Manaus, 25 de Agosto de 2026

Amazonas tinha RS 531 milh?es de saldo, em dezembro, mas n?o agiu para evitar crise do oxig?nio

Gest?o Wilson Lima ignorou sinal amarelo disparado pela White Martins em julho de 2020 e o descaso provocou a morte de muitos amozonenses por falta de oxig?nio em janeiro de 2021

Política | 15/06/2021 - 19:50
Foto: Ag?ncia Senado

Marcellus Campelo


Gestão Wilson Lima ignorou sinal amarelo disparado pela White Martins em julho de 2020 e o descaso provocou a morte de muitos amozonenses por falta de oxigênio em janeiro de 2021

Por Warnoldo Maia de Freitas

Ao prestar depoimento na manhã desta terça-feira, 15/06, à CPI do Senado, o ex-secretário de Saúde do Amazonas, Marcellus Campelo, colocou por terra as versões que davam conta de que teria faltado dinheiro e apoio do governo federal para o governador do Amazonas, Wilson Lima (PSC/AM), enfrentar no exercício de 2020, a crise provocada pela Covid-19.

Aparentando um nervosismo contido, Marcellus falou, falou, mas não convenceu e também não soube explicar porque o Governo do Estado do Amazonas, apesar de ter mais de R$ 531 milhões em caixa, na rubrica da saúde, em dezembro de 2020, e saber desde julho daquele exercício que poderia faltar oxigênio nos hosptiais da rede estadual de saúde, não investiu um centavo, sequer, na compra de usinas produtoras de oxigênio medicinal ou na busca de novos fornecedores.

A busca já se fazia necessária porque, de acordo com as informações divulgadas pelo senador Eduardo Braga, desde julho a White Martins cobrava providências do Governo do Estado, porque tinha um contrato para o fornecimento de 250 mil metros cúbicos de mensais,  mas já estava fornecendo mais de 430 mil metro cúbicos do produto.

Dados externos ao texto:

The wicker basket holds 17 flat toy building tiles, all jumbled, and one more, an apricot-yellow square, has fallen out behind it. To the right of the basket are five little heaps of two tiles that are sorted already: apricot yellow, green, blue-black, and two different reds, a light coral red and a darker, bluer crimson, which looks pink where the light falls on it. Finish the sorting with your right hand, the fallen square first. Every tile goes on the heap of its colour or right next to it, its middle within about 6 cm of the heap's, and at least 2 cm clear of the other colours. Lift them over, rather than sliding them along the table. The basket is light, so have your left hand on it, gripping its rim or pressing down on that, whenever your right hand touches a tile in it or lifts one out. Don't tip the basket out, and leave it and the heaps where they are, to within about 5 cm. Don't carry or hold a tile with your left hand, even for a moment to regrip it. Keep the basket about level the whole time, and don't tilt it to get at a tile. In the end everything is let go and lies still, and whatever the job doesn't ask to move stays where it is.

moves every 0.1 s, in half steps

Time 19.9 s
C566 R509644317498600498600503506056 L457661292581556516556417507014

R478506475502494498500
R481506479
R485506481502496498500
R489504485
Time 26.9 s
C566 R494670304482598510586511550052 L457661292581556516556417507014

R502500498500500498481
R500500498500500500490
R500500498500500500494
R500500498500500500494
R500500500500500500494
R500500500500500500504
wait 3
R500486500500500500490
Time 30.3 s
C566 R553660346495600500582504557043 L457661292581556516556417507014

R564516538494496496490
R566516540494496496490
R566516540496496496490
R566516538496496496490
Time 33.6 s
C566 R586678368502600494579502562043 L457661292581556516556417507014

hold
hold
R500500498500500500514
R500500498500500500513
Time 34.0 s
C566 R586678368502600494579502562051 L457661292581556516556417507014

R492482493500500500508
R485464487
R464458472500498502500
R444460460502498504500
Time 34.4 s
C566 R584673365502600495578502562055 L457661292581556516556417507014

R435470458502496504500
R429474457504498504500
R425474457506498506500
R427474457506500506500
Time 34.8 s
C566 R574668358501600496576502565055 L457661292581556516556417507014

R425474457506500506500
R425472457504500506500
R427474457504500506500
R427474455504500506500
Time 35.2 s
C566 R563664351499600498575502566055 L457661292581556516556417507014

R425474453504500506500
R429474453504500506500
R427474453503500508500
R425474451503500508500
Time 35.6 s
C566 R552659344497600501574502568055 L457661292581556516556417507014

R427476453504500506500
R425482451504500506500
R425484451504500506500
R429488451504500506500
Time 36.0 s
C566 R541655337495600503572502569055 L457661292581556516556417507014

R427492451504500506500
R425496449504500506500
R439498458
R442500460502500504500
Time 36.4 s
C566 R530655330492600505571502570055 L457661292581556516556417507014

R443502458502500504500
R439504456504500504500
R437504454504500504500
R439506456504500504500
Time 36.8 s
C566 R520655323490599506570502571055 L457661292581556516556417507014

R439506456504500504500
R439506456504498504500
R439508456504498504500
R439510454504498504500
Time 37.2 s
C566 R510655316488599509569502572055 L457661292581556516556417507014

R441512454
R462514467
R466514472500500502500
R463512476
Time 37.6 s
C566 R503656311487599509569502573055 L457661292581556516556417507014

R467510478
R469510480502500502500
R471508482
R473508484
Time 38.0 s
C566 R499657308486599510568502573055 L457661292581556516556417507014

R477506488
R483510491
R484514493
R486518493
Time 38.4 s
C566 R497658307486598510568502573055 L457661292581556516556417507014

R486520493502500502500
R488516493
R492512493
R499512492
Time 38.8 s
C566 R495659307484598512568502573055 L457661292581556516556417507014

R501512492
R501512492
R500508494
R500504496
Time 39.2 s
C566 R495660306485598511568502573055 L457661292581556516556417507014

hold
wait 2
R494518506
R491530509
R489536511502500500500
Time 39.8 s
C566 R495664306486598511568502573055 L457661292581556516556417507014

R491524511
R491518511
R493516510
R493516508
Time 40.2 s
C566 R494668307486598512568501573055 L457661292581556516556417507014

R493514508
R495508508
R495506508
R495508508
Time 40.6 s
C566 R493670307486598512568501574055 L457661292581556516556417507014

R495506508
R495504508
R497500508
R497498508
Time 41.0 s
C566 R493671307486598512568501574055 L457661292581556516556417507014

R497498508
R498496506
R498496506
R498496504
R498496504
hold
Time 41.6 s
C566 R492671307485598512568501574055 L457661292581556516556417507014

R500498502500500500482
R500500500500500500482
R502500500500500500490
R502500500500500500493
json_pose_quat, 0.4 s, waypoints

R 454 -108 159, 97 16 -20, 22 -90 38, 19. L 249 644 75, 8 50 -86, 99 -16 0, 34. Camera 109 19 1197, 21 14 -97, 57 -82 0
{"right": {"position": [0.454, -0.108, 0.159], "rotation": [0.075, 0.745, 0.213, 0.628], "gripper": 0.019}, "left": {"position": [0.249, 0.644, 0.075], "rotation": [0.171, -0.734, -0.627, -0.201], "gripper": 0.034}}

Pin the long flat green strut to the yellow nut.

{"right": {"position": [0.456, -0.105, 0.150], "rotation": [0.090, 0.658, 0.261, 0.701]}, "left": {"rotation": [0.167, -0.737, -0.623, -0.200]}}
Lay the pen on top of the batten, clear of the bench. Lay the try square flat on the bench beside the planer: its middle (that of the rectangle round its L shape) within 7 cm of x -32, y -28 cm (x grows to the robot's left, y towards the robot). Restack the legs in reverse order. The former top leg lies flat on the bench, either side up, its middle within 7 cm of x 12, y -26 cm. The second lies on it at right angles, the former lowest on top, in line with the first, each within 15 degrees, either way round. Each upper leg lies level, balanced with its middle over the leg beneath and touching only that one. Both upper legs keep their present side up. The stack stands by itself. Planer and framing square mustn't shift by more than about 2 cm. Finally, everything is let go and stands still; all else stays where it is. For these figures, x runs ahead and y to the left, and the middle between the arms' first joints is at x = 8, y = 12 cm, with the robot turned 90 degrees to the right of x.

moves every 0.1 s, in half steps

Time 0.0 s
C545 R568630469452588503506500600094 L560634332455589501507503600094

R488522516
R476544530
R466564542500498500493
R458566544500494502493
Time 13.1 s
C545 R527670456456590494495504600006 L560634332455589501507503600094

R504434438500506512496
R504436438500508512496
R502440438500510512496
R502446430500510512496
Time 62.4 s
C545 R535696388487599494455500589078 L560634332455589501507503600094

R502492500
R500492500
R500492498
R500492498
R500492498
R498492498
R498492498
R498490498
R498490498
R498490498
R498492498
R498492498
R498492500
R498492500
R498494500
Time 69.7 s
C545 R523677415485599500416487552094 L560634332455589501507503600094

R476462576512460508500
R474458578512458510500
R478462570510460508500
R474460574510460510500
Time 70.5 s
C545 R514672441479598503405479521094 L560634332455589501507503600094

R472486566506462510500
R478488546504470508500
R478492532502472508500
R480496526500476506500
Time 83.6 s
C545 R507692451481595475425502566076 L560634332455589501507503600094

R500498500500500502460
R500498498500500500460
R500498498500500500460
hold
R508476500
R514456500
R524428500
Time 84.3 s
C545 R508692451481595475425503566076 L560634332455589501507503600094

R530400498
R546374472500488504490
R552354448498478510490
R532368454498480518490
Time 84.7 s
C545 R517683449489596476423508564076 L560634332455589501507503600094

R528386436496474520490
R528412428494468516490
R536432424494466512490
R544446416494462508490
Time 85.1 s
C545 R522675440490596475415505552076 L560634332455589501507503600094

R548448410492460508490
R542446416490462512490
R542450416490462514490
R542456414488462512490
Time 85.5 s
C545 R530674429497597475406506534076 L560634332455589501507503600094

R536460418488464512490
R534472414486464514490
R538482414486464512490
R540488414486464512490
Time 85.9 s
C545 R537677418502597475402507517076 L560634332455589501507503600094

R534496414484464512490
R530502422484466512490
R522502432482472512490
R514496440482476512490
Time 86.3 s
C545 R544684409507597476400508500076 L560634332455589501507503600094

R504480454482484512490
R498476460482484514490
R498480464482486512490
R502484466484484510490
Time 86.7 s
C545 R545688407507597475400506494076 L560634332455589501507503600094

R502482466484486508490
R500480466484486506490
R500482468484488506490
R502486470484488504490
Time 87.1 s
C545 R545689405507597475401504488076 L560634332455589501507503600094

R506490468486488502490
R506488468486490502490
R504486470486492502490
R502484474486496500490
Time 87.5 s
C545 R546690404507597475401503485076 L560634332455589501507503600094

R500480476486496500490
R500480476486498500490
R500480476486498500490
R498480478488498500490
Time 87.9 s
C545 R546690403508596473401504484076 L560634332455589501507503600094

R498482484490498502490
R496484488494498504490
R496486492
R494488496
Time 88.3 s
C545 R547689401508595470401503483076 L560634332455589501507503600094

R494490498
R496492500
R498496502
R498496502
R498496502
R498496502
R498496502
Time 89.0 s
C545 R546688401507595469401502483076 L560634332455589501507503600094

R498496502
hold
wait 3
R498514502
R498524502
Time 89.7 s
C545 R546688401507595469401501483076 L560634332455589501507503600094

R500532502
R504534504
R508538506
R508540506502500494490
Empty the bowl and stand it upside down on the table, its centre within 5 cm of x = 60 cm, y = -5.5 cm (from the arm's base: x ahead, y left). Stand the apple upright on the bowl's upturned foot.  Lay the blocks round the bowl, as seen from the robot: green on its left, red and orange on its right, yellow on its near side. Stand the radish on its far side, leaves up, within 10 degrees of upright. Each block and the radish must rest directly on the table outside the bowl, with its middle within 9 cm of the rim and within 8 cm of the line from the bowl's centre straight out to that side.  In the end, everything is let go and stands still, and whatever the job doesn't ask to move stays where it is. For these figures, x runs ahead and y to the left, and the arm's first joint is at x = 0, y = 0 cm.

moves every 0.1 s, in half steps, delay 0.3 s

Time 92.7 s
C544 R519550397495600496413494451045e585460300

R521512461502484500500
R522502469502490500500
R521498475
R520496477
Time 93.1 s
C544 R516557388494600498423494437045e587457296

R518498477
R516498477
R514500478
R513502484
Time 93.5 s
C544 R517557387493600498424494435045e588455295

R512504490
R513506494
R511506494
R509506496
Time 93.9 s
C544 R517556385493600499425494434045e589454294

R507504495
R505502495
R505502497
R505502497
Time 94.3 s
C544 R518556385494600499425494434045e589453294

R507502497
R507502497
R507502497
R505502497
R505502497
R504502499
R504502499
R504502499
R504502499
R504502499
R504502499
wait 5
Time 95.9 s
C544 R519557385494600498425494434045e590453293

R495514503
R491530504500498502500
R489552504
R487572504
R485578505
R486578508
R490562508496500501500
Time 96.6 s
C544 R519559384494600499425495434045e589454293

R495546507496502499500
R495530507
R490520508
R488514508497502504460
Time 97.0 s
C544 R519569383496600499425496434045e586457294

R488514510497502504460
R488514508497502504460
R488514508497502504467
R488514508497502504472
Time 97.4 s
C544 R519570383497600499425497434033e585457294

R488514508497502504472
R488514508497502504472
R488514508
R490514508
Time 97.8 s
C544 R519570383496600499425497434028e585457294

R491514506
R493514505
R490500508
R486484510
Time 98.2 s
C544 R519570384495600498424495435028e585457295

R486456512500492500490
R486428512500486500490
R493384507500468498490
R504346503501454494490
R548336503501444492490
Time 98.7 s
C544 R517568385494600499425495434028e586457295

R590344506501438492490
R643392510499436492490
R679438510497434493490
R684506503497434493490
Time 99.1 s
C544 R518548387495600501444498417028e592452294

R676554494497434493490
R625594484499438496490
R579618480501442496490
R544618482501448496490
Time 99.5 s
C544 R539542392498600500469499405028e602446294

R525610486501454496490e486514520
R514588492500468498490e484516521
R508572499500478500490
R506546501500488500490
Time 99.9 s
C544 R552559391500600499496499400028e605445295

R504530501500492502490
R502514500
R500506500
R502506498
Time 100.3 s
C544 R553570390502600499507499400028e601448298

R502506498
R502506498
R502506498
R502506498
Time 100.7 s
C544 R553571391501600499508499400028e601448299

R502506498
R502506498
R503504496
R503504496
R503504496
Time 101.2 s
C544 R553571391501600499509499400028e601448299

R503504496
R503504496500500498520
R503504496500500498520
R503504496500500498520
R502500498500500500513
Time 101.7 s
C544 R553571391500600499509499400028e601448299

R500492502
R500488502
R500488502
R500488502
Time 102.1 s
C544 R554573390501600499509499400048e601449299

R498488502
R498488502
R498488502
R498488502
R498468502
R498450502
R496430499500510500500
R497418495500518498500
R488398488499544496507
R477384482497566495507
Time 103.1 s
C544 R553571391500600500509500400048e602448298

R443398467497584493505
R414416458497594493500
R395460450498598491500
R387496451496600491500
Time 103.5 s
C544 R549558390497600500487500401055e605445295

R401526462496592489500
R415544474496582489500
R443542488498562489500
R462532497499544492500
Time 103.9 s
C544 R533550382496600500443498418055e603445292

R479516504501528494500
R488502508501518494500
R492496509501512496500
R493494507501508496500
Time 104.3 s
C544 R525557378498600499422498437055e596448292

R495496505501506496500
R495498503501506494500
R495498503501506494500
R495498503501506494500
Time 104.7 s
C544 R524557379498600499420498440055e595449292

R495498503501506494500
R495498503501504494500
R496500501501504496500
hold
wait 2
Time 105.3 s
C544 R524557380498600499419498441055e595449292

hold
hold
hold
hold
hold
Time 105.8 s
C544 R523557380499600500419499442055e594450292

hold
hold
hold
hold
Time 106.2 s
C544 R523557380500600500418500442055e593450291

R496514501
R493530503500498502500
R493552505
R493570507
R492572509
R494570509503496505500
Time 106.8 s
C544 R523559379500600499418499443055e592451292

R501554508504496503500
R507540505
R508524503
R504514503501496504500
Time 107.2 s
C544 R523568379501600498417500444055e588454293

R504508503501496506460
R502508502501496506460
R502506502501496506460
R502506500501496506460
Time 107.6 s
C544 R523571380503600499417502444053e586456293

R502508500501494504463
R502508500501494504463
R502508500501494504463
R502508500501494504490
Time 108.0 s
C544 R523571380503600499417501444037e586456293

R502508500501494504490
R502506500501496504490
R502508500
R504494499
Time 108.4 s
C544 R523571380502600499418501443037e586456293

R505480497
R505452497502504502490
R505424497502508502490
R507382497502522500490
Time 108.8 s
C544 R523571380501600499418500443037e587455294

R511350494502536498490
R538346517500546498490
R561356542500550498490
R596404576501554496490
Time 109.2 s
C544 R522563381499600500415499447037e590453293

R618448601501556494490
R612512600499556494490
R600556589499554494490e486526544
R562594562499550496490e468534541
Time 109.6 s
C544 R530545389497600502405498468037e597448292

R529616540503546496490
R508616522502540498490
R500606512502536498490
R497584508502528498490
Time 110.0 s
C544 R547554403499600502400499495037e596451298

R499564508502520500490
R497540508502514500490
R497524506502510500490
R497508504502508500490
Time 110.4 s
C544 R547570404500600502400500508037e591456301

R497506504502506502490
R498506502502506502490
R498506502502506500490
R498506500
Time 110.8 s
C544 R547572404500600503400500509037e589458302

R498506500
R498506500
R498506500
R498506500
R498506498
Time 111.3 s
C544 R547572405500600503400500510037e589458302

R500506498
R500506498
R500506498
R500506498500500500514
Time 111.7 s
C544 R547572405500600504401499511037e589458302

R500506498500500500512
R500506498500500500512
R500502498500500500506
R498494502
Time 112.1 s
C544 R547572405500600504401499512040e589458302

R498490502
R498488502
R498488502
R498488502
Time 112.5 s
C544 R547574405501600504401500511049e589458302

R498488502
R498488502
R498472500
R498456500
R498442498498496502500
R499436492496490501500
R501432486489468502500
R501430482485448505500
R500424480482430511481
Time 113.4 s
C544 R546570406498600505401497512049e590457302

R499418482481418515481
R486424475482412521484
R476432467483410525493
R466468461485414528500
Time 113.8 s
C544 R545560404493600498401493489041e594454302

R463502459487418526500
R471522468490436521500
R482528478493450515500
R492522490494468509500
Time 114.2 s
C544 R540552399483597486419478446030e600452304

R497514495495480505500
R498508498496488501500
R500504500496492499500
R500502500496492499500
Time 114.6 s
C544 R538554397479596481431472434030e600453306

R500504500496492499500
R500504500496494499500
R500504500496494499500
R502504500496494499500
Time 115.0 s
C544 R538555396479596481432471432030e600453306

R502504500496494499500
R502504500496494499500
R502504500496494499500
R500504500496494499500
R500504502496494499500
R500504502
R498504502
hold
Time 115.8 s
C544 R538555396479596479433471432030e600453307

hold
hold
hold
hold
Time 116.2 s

Mas, apesar dos números e dos esclarecimentos da White Martins, o governo ignorou o sinal amarelo, o sinal de alerta, e ao fazer "cara de paisagem" diante de um problema que se agravava a partir de julho de 2020, a gestão Wilson Lima não adotou as medidas necessárias para evitar o caos registrado em janeiro de 2021, na conhecida crise do oxigênio, que provocou a morte de muitas pessoas devido a falta do produto.

Explicações

Marcellus disse que ligou dia 7 de janeiro para o ex-ministro Eduardo Pazuello, para pedir apoio logístico para solucionar o problema do desabastecimento. Já no dia 9 enviou ofícios para o Ministério da Saúde, pedindo apoio logístico para solucionar o problema, 

Quer dizer, revelou de forma direta que só seis meses depois do sinal de alerta ser disparado pela White Martins, em janeiro o Governo do Amazonas resolveu agir para solucionar a crise do oxigênio, que provocou a morte de muitos amazonenses com falta de ar.

Seis meses para agir
O senador Eduardo Braga (MDB/AM) lembrou, com base em documentos da White Martins, que o governo do Amazonas teve seis meses para tomar providências e evitar o colapso no fornecimento do oxigênio, mas nada fez.

"Em julho de 2020 a empresa White Martins já manifestava preocupação com a explosão de consumo do oxigênio em Manaus, nada fez", reafirmou o senador, mostrando-se indignado com a falta de interesse do governo para evitar a morte de muitas pessoas na capital do Amazonas.

Versão  
Ao falar sobre a crise do oxigênio registrada em Manaus no início de janeiro, na fase mais crítica da pandemia provocada pelo novo coronavírus, Marcellus disse que no dia 7 ligou para Pazuello, e no dia 10, em novo contato, ficou acertada uma reunião para o dia 11 com a White Martins.

Marcellus ressaltou, ainda, que havia uma programação da White Martins de entregar no dia 9 de janeiro, uma carga de oxigênio, mas falhou.

O ex-secretário afirmou, ainda, que no dia 4 de janeiro de 2021 o quadro era normal, no que diz respeito ao fornecimento de oxigênio, mas não soube explicar se, como ele dizia, o quadro era normal, até o dia 9 de janeiro, como foi que no dia 14 o consumo em Manaus girava em torno de 582 mil metros cúbicos e já era cerca de nove vezes maior do que o consumo considerado normal.